Reverse Crowdsourcing: How Millennials are using brands to make sustainability happen

by Sep 14, 2017

Millennials are savvy. They get how the world works. Shelton Group’s latest special report explains how the most sustainably minded generation can also be one of the least likely to participate in simple daily actions that promote sustainability.

Since they represent the largest living generation of Americans (estimated at 29% according to the Census Bureau), any discussion of Millennials runs the risk of over-simplifying and under-rating them. How do you accurately generalize about such a big proportion of the population?

Millennials may puzzle previous generations, but here at Shelton Group, we recognize Millennials as being much like other generations, just with better tech and maybe a little more moxie. Millennials were lucky enough to be born at a point in history when science and technology transformed everyday society.

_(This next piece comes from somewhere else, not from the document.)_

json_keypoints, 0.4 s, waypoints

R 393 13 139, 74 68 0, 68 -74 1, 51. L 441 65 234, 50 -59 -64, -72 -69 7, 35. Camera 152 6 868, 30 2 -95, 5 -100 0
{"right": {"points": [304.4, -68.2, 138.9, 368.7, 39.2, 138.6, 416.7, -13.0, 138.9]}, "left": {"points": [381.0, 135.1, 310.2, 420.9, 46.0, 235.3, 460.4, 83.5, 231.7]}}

Remember when phones went to a building instead of a person? For Millennials, cell phones have always reached people, not places. Millennials’ ever-present tech, from cell phones to social media, has allowed them to do what every generation has wanted to do: expand connections with others.

In our most recent study, Millennial Pulse, we see that Millennials are leveraging their resources in a way that may surprise you. In short …

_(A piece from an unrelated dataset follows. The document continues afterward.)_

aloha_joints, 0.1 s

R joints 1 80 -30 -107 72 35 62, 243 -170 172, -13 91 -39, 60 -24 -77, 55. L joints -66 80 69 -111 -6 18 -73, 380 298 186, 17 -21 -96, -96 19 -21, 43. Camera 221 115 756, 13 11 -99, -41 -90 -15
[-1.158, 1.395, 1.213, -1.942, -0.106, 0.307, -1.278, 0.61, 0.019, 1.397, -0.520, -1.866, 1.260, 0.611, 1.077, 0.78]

You may think you’re crowdsourcing their intellects or their ideas, but did you realize Millennials are crowdsourcing you?

Millennials have figured out how to reverse crowdsource brands and companies to get done what they can’t get done by themselves. In other words, their form of environmental activism is not to take a lot of individual actions. Instead, it’s to consciously, conspicuously buy from brands and companies that they deem are doing the right thing for the environment.

This is a real opportunity for brands and companies to do some good while garnering the loyalty of the largest age cohort. Millennials get that big brands have the leverage they lack – the leverage of sheer size. And while 72% remain neutral to skeptical about the information brands say to them about the environment, 43% could name a brand they trust when it comes to what brands do for the environment and social/business practices. Millennials really do care about the environment, and they back that up with their purchase behaviors.

But here is the paradox.

They aren’t likely to do the little things associated with sustainability – bringing their own bags shopping, adjusting the thermostat or recycling papers. They have bigger ideas for a bigger impact.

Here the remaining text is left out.